Mr Chizhov, who was head of Russia's relations with Ireland in the 1990s, also pointed to the specific legal difficulties that Ireland and some other EU states, which require a UN mandate to deploy troops abroad, would face if Kosovo declared independence. "You will have to pull out," he said, referring to the 280 Irish soldiers taking part in the 15,000-strong K-For force.

"My personal judgment would be that the moment K-For starts violating 1244, like hypothetically using force against Kosovar Serbs protesting against a unilateral declaration of independence, that would be the moment that K-For would be crossing the line," said Mr Chizhov. "K-For is mandated to implement 1244, not to undermine it."

Under the Irish triple-lock system, members of the Defence Forces cannot be deployed overseas without a UN mandate, Government and Dáil approval.
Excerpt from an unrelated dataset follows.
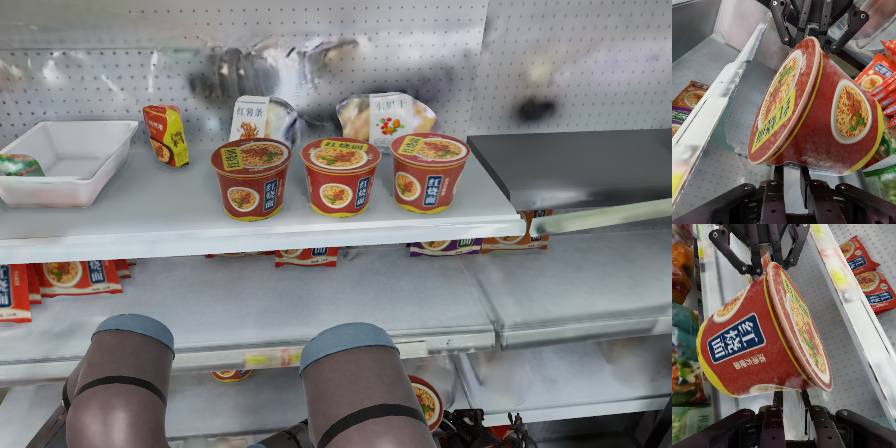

But the Government insisted yesterday that Irish troops will be able to stay in Kosovo after independence.

Minister for Foreign Affairs Dermot Ahern replied in answer to a Dáil question yesterday that the Attorney General had advised that 1244 would continue to provide the legal basis until it was rescinded by the UN Security Council.

He said Ireland also intends to contribute gardaí to the proposed police mission. "We also intend to contribute members of the Garda to the planned ESDP rule of law mission which was endorsed by the European Council last December," said Mr Ahern.

However, Labour spokesman on foreign affairs Michael D Higgins said he didn't agree that the UN mandate continued. "You clearly would have to take the troops home if independence is declared," he added.

Meanwhile, Serbia's nationalistic prime minister, Vojislav Kostunica, has blocked the signing of an interim political agreement with the EU due to take place today in an effort to delay Kosovo's independence.